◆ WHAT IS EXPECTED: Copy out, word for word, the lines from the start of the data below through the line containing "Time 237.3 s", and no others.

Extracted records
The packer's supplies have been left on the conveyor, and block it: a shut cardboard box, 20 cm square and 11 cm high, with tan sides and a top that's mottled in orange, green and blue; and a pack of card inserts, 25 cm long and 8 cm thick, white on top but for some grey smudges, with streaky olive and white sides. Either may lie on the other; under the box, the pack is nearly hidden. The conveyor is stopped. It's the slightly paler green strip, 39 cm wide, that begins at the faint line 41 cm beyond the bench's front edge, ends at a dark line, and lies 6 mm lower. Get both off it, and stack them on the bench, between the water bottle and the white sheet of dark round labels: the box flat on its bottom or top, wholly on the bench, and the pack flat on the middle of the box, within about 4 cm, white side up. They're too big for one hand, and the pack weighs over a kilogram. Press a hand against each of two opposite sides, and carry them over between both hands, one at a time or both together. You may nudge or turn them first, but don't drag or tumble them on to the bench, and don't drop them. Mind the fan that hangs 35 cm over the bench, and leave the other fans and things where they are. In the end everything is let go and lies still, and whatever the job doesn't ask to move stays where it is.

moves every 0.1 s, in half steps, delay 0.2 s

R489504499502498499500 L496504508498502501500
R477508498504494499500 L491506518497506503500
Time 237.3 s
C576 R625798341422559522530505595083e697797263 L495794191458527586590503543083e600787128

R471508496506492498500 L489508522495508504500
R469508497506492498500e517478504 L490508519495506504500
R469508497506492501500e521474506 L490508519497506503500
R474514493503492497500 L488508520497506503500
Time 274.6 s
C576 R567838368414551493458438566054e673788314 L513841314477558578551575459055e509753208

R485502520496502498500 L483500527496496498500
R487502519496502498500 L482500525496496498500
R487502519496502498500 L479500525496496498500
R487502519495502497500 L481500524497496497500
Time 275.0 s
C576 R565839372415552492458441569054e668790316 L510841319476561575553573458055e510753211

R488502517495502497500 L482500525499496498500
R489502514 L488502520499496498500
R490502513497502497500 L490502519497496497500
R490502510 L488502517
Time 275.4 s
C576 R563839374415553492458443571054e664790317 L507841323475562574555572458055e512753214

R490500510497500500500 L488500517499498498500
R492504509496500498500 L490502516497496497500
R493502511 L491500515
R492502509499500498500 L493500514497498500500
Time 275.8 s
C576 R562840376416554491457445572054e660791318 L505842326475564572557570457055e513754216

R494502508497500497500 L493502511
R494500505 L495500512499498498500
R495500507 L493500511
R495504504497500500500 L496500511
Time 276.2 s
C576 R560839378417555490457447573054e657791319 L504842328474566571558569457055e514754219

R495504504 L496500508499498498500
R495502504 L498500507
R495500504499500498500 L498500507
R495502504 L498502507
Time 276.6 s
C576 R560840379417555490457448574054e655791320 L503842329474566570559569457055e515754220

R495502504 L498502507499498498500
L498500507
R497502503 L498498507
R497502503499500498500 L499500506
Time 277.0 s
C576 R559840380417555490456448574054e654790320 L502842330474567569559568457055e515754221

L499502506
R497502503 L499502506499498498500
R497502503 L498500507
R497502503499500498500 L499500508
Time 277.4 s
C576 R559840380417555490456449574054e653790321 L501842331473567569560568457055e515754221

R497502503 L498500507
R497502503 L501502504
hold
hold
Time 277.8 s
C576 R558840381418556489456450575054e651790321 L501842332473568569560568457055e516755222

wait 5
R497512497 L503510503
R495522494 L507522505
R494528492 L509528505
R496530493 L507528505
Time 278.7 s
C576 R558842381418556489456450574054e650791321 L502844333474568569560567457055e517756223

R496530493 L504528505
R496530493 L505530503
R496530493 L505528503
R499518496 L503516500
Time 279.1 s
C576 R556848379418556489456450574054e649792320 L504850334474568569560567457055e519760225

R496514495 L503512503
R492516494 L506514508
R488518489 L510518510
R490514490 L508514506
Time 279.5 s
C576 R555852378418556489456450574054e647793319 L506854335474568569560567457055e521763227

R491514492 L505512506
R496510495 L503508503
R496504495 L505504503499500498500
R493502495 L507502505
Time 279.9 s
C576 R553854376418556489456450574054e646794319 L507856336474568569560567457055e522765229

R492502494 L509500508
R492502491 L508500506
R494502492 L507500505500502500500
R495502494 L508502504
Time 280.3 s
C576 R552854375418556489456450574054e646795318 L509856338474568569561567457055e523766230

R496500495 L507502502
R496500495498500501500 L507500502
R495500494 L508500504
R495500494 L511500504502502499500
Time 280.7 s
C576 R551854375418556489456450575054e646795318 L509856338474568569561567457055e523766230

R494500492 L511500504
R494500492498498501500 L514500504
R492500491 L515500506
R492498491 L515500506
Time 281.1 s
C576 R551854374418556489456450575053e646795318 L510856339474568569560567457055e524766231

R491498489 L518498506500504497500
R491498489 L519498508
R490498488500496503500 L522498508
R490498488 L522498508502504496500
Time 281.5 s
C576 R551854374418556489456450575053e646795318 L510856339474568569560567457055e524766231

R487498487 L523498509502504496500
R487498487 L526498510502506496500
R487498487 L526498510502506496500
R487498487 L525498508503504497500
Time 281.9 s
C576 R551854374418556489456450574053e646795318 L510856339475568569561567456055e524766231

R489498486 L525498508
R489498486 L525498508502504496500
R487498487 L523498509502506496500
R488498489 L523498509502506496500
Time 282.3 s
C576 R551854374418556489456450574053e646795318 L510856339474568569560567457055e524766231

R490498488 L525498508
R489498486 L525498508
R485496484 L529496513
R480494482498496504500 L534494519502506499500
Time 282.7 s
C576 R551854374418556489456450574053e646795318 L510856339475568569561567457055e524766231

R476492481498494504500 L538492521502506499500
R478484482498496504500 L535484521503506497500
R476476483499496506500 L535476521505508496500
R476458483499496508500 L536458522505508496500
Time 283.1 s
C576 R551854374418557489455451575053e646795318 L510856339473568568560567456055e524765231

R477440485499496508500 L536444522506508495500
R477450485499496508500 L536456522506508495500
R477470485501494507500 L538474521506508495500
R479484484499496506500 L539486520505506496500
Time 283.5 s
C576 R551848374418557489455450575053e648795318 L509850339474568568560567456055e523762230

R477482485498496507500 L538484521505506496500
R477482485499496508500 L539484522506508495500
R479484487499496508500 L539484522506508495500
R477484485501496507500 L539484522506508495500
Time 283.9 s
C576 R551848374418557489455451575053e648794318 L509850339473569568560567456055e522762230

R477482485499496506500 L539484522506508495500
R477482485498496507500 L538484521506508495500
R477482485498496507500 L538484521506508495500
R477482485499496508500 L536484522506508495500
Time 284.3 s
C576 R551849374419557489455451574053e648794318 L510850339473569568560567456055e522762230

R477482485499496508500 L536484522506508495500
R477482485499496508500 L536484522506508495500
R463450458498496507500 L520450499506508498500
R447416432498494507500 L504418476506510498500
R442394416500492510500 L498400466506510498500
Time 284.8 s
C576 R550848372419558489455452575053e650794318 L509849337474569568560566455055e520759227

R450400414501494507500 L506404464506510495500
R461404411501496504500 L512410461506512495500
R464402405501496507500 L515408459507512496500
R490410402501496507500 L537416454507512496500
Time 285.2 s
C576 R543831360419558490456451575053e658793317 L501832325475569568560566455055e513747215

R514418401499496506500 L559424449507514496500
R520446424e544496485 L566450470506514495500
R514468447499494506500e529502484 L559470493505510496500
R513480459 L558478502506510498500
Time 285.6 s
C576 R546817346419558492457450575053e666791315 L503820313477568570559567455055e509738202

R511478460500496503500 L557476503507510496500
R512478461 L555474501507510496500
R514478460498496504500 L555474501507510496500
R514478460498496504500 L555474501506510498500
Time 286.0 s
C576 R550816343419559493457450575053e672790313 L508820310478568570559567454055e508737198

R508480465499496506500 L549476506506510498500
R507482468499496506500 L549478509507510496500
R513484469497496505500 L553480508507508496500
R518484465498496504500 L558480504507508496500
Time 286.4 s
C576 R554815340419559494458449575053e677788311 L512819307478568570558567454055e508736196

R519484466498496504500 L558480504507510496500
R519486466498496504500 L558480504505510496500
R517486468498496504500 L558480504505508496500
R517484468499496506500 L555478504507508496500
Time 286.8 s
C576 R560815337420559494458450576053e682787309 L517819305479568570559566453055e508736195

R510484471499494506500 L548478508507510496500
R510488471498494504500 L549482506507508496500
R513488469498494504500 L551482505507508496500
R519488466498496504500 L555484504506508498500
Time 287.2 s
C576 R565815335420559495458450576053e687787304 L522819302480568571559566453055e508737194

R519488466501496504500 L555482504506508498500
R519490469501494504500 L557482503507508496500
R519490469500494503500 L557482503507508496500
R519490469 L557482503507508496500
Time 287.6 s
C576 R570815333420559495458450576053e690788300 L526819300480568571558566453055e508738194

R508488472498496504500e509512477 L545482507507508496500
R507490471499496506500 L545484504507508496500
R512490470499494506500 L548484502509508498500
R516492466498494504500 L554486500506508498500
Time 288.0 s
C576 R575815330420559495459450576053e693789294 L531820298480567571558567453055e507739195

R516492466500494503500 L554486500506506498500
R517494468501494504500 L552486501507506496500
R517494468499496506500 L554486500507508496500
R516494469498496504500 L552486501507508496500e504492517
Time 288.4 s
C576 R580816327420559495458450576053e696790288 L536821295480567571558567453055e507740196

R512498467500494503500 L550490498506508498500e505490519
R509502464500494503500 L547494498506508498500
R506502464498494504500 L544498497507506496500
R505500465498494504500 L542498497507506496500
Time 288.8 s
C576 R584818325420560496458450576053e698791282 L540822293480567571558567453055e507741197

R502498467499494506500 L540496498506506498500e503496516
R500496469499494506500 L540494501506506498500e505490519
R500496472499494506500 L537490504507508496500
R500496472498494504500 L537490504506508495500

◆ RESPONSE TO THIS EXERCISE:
The packer's supplies have been left on the conveyor, and block it: a shut cardboard box, 20 cm square and 11 cm high, with tan sides and a top that's mottled in orange, green and blue; and a pack of card inserts, 25 cm long and 8 cm thick, white on top but for some grey smudges, with streaky olive and white sides. Either may lie on the other; under the box, the pack is nearly hidden. The conveyor is stopped. It's the slightly paler green strip, 39 cm wide, that begins at the faint line 41 cm beyond the bench's front edge, ends at a dark line, and lies 6 mm lower. Get both off it, and stack them on the bench, between the water bottle and the white sheet of dark round labels: the box flat on its bottom or top, wholly on the bench, and the pack flat on the middle of the box, within about 4 cm, white side up. They're too big for one hand, and the pack weighs over a kilogram. Press a hand against each of two opposite sides, and carry them over between both hands, one at a time or both together. You may nudge or turn them first, but don't drag or tumble them on to the bench, and don't drop them. Mind the fan that hangs 35 cm over the bench, and leave the other fans and things where they are. In the end everything is let go and lies still, and whatever the job doesn't ask to move stays where it is.

moves every 0.1 s, in half steps, delay 0.2 s

R489504499502498499500 L496504508498502501500
R477508498504494499500 L491506518497506503500
Time 237.3 s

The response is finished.